Мы собирались уже оставить Лондон, потому что Герцен находил удобнее и дешевле жить в то время в окрестностях Лондона. В пятнадцати минутах по железной дороге от Лондона было местечко, называемое Теддингтон и состоявшее из длинной улицы, где были раскинуты загородные дома с большими роскошными садами позади домов и частые домики с различными маленькими лавками для удобств занимающих большие дома. Там Герцен нашел довольно просторный дом с большим садом, куда мы и переехали все, также и Варвара Тимофеевна с Марусей. А типографию перевезли в домик тоже с садом, отстоявший от нашего не более как на десять минут ходьбы. Туда перебрался Чернецкий с своей сожительницей, Марианной; детей у них не было.

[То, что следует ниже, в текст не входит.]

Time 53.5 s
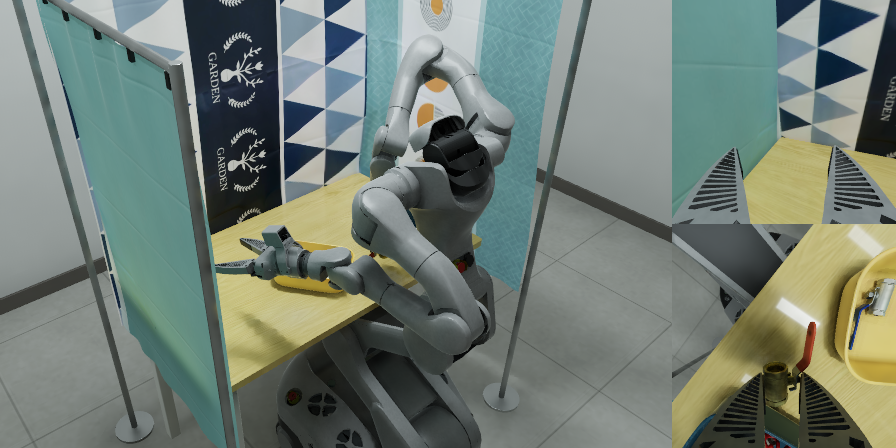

Наш новый дом имел только одно большое неудобство. за ним была какая-то фабрика, и часто в саду пахло растопленным салом. Но доктор, навестивший нас в Теддингтоне, уверял, что это совершенно безвредно для детей, и потому мы смиренно выносили эту неприятность. Из нашего интимного кружка один Тхоржевский остался в Лондоне, зато он приезжал в Теддингтон по крайней мере два раза в неделю, отчасти по делам, отчасти по привычке к нашему семейству, которого он был как бы необходимым членом. Он имел к Герцену и ко всем нам бесконечную преданность, которую доказал даже после кончины Герцена.
Перед нашим отъездом из Лондона Герцена раз посетили трое русских. Они казались еще очень молоды, едва кончившие курс в каком-то университете. Герцен был так поражен их разговором, что не спросил их имена, а, впрочем, говорил позже, что и не жалел об этом. Вот что он рассказывал о свидании с ними: они начали с того, что рассказывали Герцену, как с польского восстания стали теснить учащихся, как все светлые надежды России мало-помалу померкли. Конечно, Герцен слышал уже обо всем этом; он возразил:
— Что же делать, надо выждать; когда реакция пройдет, тогда Россия опять будет развиваться и исполнять свои исторические задачи.
— Но это долго,— возразил один из них,— в молодости терпенья мало; мы приехали затем, чтобы слышать ваше мнение: мы хотим пожертвовать собой для блага отечества и для того решились на преступление...
— Не делайте этого,— возразил с жаром Герцен,— это будет бесполезная жертва, и она поведет к еще большей реакции, чем польское восстание. Обещайте мне честно оставить эту мысль; помните, что этим поступком вы принесете только большой вред отечеству. Возьмите любую историю, и вы найдете в ней подтверждение моих слов.
Они сознались в незрелости их мысли и уехали убежденные. Итак, катастрофа 1881 года была отодвинута на восемнадцать лет.